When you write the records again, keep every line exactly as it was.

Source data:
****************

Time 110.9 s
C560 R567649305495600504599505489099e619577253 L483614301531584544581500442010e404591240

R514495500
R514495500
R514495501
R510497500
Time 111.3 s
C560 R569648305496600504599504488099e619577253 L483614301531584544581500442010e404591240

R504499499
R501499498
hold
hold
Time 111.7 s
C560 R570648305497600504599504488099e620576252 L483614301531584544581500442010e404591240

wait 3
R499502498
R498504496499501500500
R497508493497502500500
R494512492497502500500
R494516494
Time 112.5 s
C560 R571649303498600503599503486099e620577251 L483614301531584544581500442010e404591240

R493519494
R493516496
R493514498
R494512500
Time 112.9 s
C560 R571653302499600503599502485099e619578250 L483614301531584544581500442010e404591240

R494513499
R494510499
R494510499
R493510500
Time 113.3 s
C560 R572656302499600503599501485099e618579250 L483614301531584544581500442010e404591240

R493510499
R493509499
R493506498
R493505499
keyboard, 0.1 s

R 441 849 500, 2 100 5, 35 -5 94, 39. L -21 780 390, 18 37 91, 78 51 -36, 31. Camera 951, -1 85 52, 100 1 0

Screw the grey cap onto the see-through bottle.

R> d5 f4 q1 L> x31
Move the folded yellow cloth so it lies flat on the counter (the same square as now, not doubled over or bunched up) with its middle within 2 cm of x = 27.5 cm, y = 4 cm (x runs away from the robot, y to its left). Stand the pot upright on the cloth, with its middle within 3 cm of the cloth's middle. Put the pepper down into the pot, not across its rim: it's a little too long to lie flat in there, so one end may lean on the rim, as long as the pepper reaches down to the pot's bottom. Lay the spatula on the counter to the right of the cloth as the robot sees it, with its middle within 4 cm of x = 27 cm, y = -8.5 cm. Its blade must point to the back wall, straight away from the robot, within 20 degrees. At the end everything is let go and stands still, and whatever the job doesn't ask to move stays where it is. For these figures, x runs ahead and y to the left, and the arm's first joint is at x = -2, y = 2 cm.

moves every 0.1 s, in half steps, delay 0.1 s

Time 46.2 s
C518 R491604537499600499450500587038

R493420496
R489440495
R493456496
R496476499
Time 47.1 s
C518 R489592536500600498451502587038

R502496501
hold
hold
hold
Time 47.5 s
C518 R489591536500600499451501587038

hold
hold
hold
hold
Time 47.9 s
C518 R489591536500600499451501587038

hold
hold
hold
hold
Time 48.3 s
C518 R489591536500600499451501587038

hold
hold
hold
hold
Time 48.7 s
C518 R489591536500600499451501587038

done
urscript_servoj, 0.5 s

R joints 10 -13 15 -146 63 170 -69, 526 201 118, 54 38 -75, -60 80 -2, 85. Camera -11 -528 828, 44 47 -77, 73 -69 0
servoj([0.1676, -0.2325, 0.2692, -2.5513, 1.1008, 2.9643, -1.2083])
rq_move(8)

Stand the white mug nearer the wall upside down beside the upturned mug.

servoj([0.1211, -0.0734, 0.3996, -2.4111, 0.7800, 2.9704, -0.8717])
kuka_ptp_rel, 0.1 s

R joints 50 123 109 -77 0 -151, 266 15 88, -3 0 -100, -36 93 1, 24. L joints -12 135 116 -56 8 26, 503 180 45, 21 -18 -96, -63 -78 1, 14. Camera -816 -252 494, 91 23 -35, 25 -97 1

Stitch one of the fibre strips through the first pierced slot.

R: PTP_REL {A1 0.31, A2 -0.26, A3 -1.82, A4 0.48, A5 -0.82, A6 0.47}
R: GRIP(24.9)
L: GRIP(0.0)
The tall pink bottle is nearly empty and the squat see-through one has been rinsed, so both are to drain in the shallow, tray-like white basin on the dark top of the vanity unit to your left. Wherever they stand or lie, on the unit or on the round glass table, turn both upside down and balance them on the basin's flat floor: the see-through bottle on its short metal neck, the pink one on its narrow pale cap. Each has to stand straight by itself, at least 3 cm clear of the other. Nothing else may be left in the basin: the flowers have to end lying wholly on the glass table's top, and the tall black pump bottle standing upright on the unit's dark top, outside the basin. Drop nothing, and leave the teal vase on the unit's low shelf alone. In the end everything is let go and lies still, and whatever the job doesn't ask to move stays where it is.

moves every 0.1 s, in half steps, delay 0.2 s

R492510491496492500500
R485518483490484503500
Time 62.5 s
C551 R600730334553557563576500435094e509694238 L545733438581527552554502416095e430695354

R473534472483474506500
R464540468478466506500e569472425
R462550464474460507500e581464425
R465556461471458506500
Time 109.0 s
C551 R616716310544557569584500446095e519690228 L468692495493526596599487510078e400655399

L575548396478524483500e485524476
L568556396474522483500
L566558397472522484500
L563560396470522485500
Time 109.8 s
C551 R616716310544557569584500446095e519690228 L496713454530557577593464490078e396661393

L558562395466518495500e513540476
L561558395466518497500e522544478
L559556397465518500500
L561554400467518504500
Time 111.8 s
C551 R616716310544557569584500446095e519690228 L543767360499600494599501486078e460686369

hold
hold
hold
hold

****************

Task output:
Time 110.9 s
C560 R567649305495600504599505489099e619577253 L483614301531584544581500442010e404591240

R514495500
R514495500
R514495501
R510497500
Time 111.3 s
C560 R569648305496600504599504488099e619577253 L483614301531584544581500442010e404591240

R504499499
R501499498
hold
hold
Time 111.7 s
C560 R570648305497600504599504488099e620576252 L483614301531584544581500442010e404591240

wait 3
R499502498
R498504496499501500500
R497508493497502500500
R494512492497502500500
R494516494
Time 112.5 s
C560 R571649303498600503599503486099e620577251 L483614301531584544581500442010e404591240

R493519494
R493516496
R493514498
R494512500
Time 112.9 s
C560 R571653302499600503599502485099e619578250 L483614301531584544581500442010e404591240

R494513499
R494510499
R494510499
R493510500
Time 113.3 s
C560 R572656302499600503599501485099e618579250 L483614301531584544581500442010e404591240

R493510499
R493509499
R493506498
R493505499
keyboard, 0.1 s

R 441 849 500, 2 100 5, 35 -5 94, 39. L -21 780 390, 18 37 91, 78 51 -36, 31. Camera 951, -1 85 52, 100 1 0

Screw the grey cap onto the see-through bottle.

R> d5 f4 q1 L> x31
Move the folded yellow cloth so it lies flat on the counter (the same square as now, not doubled over or bunched up) with its middle within 2 cm of x = 27.5 cm, y = 4 cm (x runs away from the robot, y to its left). Stand the pot upright on the cloth, with its middle within 3 cm of the cloth's middle. Put the pepper down into the pot, not across its rim: it's a little too long to lie flat in there, so one end may lean on the rim, as long as the pepper reaches down to the pot's bottom. Lay the spatula on the counter to the right of the cloth as the robot sees it, with its middle within 4 cm of x = 27 cm, y = -8.5 cm. Its blade must point to the back wall, straight away from the robot, within 20 degrees. At the end everything is let go and stands still, and whatever the job doesn't ask to move stays where it is. For these figures, x runs ahead and y to the left, and the arm's first joint is at x = -2, y = 2 cm.

moves every 0.1 s, in half steps, delay 0.1 s

Time 46.2 s
C518 R491604537499600499450500587038

R493420496
R489440495
R493456496
R496476499
Time 47.1 s
C518 R489592536500600498451502587038

R502496501
hold
hold
hold
Time 47.5 s
C518 R489591536500600499451501587038

hold
hold
hold
hold
Time 47.9 s
C518 R489591536500600499451501587038

hold
hold
hold
hold
Time 48.3 s
C518 R489591536500600499451501587038

hold
hold
hold
hold
Time 48.7 s
C518 R489591536500600499451501587038

done
urscript_servoj, 0.5 s

R joints 10 -13 15 -146 63 170 -69, 526 201 118, 54 38 -75, -60 80 -2, 85. Camera -11 -528 828, 44 47 -77, 73 -69 0
servoj([0.1676, -0.2325, 0.2692, -2.5513, 1.1008, 2.9643, -1.2083])
rq_move(8)

Stand the white mug nearer the wall upside down beside the upturned mug.

servoj([0.1211, -0.0734, 0.3996, -2.4111, 0.7800, 2.9704, -0.8717])
kuka_ptp_rel, 0.1 s

R joints 50 123 109 -77 0 -151, 266 15 88, -3 0 -100, -36 93 1, 24. L joints -12 135 116 -56 8 26, 503 180 45, 21 -18 -96, -63 -78 1, 14. Camera -816 -252 494, 91 23 -35, 25 -97 1

Stitch one of the fibre strips through the first pierced slot.

R: PTP_REL {A1 0.31, A2 -0.26, A3 -1.82, A4 0.48, A5 -0.82, A6 0.47}
R: GRIP(24.9)
L: GRIP(0.0)
The tall pink bottle is nearly empty and the squat see-through one has been rinsed, so both are to drain in the shallow, tray-like white basin on the dark top of the vanity unit to your left. Wherever they stand or lie, on the unit or on the round glass table, turn both upside down and balance them on the basin's flat floor: the see-through bottle on its short metal neck, the pink one on its narrow pale cap. Each has to stand straight by itself, at least 3 cm clear of the other. Nothing else may be left in the basin: the flowers have to end lying wholly on the glass table's top, and the tall black pump bottle standing upright on the unit's dark top, outside the basin. Drop nothing, and leave the teal vase on the unit's low shelf alone. In the end everything is let go and lies still, and whatever the job doesn't ask to move stays where it is.

moves every 0.1 s, in half steps, delay 0.2 s

R492510491496492500500
R485518483490484503500
Time 62.5 s
C551 R600730334553557563576500435094e509694238 L545733438581527552554502416095e430695354

R473534472483474506500
R464540468478466506500e569472425
R462550464474460507500e581464425
R465556461471458506500
Time 109.0 s
C551 R616716310544557569584500446095e519690228 L468692495493526596599487510078e400655399

L575548396478524483500e485524476
L568556396474522483500
L566558397472522484500
L563560396470522485500
Time 109.8 s
C551 R616716310544557569584500446095e519690228 L496713454530557577593464490078e396661393

L558562395466518495500e513540476
L561558395466518497500e522544478
L559556397465518500500
L561554400467518504500
Time 111.8 s
C551 R616716310544557569584500446095e519690228 L543767360499600494599501486078e460686369

hold
hold
hold
hold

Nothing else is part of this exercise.